Agenda paling vital untuk menentukan arah pembangunan Kota Payakumbuh tahun depan diwarnai beberapa kali penundaan.
Tenggat waktu yang diberikan Gubernur Sumatera Barat pada hari ini Jumat 28 November 2025 pun tetap tidak terlaksana.
Pun Jadwal baru Bamus DPRD yang menetapkan pengesahan RAPBD menjadi APBD pada Sabtu, 29 November pun akan gagal, karena pada Jumat 28 November Wako Zulmaeta dijadwalkan akan berada di Jakarta untuk menerima Penghargaan dari Bank Indonesia (BI).
Secara nasional, tanggal 30 November jadi batas terakhir Pengesahan, itupun dengan Resiko Sanksi dari Kemendagri karena keterlambatan.
Karena itu proses pengesahan yang seharusnya dilakukan Wali Kota langsung di hadapan DPRD melalui rapat paripurna pada Jumat malah kembali tertunda.

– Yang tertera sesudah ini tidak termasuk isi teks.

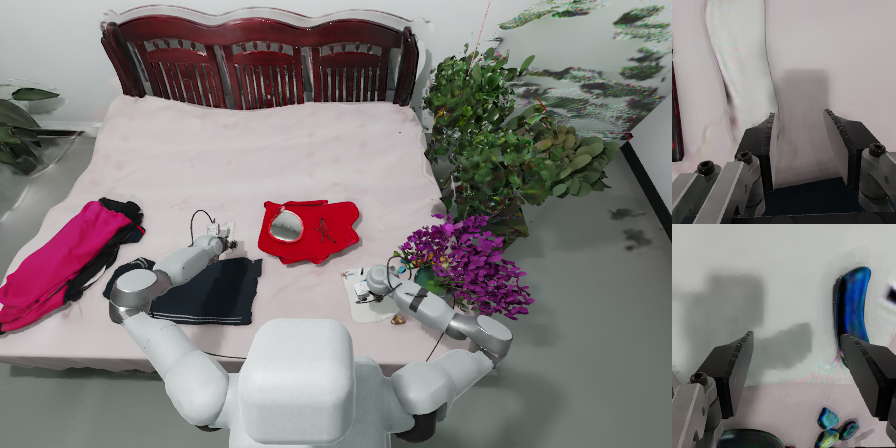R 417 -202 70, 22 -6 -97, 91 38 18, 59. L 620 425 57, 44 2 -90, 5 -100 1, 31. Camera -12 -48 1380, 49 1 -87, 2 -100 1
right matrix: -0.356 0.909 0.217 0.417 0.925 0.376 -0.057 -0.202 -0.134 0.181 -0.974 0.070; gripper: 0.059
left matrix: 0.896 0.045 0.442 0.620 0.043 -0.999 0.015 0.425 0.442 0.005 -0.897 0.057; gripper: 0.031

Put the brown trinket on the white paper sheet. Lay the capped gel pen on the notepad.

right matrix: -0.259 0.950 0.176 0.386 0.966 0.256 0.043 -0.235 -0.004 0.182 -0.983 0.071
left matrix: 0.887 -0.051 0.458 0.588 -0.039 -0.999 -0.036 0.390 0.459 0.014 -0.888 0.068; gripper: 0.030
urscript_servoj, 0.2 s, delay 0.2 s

Alasan WaliKota menghadiri acara penghargaan di Bank Indonesia, Jakarta, pada hari Jumat 28 November DPRD pun memahami dan memberi dispensasi dengan menggeser Paripurna ke hari Minggu 30 November.

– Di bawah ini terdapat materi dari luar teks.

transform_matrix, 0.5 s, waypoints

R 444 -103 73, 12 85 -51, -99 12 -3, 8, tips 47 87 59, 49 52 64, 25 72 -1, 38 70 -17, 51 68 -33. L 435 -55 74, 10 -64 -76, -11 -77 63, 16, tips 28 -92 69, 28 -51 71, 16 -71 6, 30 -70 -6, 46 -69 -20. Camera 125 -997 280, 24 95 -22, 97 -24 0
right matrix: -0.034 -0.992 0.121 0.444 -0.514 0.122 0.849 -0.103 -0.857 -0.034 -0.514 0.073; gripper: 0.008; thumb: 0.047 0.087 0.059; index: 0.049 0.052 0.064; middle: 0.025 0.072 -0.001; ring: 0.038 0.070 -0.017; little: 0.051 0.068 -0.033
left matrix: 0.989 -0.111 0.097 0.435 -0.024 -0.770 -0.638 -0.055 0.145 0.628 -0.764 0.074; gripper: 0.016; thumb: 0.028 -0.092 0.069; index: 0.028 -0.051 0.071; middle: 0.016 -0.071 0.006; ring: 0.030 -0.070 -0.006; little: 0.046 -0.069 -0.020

Tetapi belum lagi dilaksanakan, muncul lagi permintaan dari Internal Wako Zulmaeta, Rapat Paripurna yang dijadwalkam akan digelar siang hari diminta untuk ditunda lagi ke pukul 20.00 malam hari.
Permintaan Wako Zulmaeta itu disampaikan lewat Sekwan, bukan oleh WaliKota secara langsung.
Di sinilah rentetan penundaan menimbulkan tanya?
• Apakah Wali Kota memiliki kegiatan lain di luar kota, mungkin ke Pekanbaru? bedah lagi Pak?
• Atau ada pekerjaan di tempat lain yang justru lebih didahulukan ketimbang urusan APBD Payakumbuh?
• Jika DPRD sudah memberi kelonggaran, mengapa masih meminta tambahan waktu?
• Dan mengapa harus malam? Apakah wajar ketok palu APBD dilakukan di jam malam seperti itu?
Lebih janggal lagi, Pimpinan maupun Anggota DPRD mengaku tidak mendapat kabar langsung dari Wali Kota terkait alasan pengunduran tersebut, terus DPRD ini fungsinya Apa?, sehingga semua nya disampaikan secara tidak langsung?
Padahal, Pengesahan APBD adalah Pekerjaan akhir tahun yang seharusnya menjadi prioritas tertinggi, bukan ditunda berkali-kali tanpa kejelasan.
DPRD akhirnya sepakat tetap menggelar paripurna pada siang hari sesuai dispensasi yang telah diberikan.
Namun publik Payakumbuh kini semakin mempertanyakan, mengapa proses sepenting ini terasa tidak mendapatkan perhatian penuh dari pihak eksekutif? Ada apa sebenarnya di balik rangkaian pengunduran ini?
Hingga saat ini, penjelasan resmi dari Wali Kota belum muncul. Yang tersisa adalah tanda tanya yang makin besar.